An Early Indian Territory Painting
8. Barand, F.: [SCENE OF AN INDIAN CAMP ON MEDICINE BLUFF CREEK, NEAR FORT SILL, WITH TEPEES AND A LODGE IN THE NEAR DISTANCE; BASED ON A PHOTOGRAPH BY WILL SOULE]. [Fort Sill, Ok. ca. 1869 or later]. Oil on canvas, 22 x 28 inches. Signed lower right: "F. Barand." Original canvas and stretcher. The painting is in excellent condition. The original gilt American exhibition frame is unrestored, with some chipping and scratches.
This handsome and wonderfully detailed painting is based on a photograph taken by frontier photographer Will Soule near Fort Sill, Oklahoma around 1869. Fort Sill, a crucial army post in the U.S. Army push to control the High Plains, was near present-day Lawton, Oklahoma in the southwest corner of Indian Territory. It shows five white men and a group of Indian women standing on the bluff above Medicine Bluff Creek. The stream curves behind the figures, who appear in the foreground. On the bluff behind them is a group of Indian lodges.
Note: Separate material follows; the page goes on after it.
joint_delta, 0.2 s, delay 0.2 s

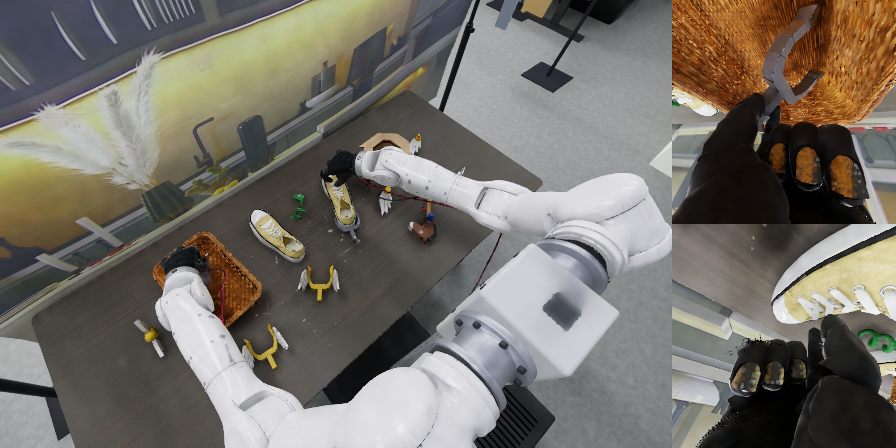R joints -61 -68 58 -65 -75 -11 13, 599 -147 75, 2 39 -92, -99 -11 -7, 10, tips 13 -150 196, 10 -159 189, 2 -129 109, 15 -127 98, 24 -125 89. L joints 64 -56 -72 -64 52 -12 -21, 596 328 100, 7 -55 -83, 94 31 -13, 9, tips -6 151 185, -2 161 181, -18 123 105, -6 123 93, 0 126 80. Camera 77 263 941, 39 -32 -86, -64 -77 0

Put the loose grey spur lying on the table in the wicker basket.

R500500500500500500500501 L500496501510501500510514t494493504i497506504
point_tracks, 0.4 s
Judging by the location of the original photograph and the appearance of the lodges, the Indians are almost certainly Kiowa. The men hold rifles, but do not appear to be in uniform; they may be a civilian hunting party or army officers in civilian dress.
Nothing is known of the artist, F. Barand, making it difficult to determine exactly when and where the painting was done. However, its exact duplication of the Soule photograph and the style of its frame and stretcher suggest it must have been made very near the time of Soule’s photograph in 1869. A most fascinating oil painting of the American West, and an early painting of Indian Territory, containing considerable ethnographic and topographic detail. $15,000.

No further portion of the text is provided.